Last reviewed on RxList: 1/22/2021

What is Barhemsys and how is it used?

Barhemsys (amisulpride) is a dopamine-2 (D2) antagonist indicated in adults to prevent postoperative nausea and vomiting (PONV), either alone or in combination with an antiemetic of a different class, and to treat PONV in patients who have received antiemetic prophylaxis with an agent of a different class or have not received prophylaxis.

What are side effects of Barhemsys?

Side effects of Barhemsys include:

  • increased blood prolactin concentrations,
  • chills,
  • low blood potassium (hypokalemia),
  • procedural low blood pressure (hypotension),
  • abdominal distension, and
  • infusion site pain

DESCRIPTION

The active ingredient of BARHEMSYS is amisulpride, a dopamine-2 (D2) receptor antagonist. Its chemical name is 4-Amino-N-[(1-ethyl-2-pyrrolidinyl)methyl]-5(ethylsulfonyl)-o-anisamide. It has the following chemical structure:

BARHEMSYS® (amisulpride) Structural Formula Illustration

The empirical formula is C17H27N3O4S representing a molecular weight of 369.48.

Amisulpride is a white or almost white crystalline powder. It is practically insoluble in water, sparingly soluble in ethanol and freely soluble in methylene chloride, and has a melting point of around 126°C. The compound is racemic and shows no optical rotation and is not hygroscopic. No other polymorphs of amisulpride have been reported.

BARHEMSYS (amisulpride) injection is a clear, colorless, nonpyrogenic, sterile solution formulation of amisulpride 5 mg/2 mL (2.5 mg/mL) for intravenous infusion presented in a single-dose vial.
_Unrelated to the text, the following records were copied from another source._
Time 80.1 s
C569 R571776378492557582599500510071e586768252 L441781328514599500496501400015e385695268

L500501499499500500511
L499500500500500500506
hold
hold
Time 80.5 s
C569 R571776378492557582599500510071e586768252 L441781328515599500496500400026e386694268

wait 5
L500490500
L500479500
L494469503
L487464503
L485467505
It has a pH of approximately 5.0 and the osmolality of the product is between 250 and 330 mOsmol/kg.

Each 2 mL vial of BARHEMSYS contains 5 mg of amisulpride; 18.7 mg of citric acid monohydrate USP; 3.6 mg of sodium chloride USP; 32.64 mg of trisodium citrate dihydrate; hydrochloric acid NF and sodium hydroxide NF as needed to adjust the pH (4.75 to 5.25); and Water for Injection USP to make up to volume.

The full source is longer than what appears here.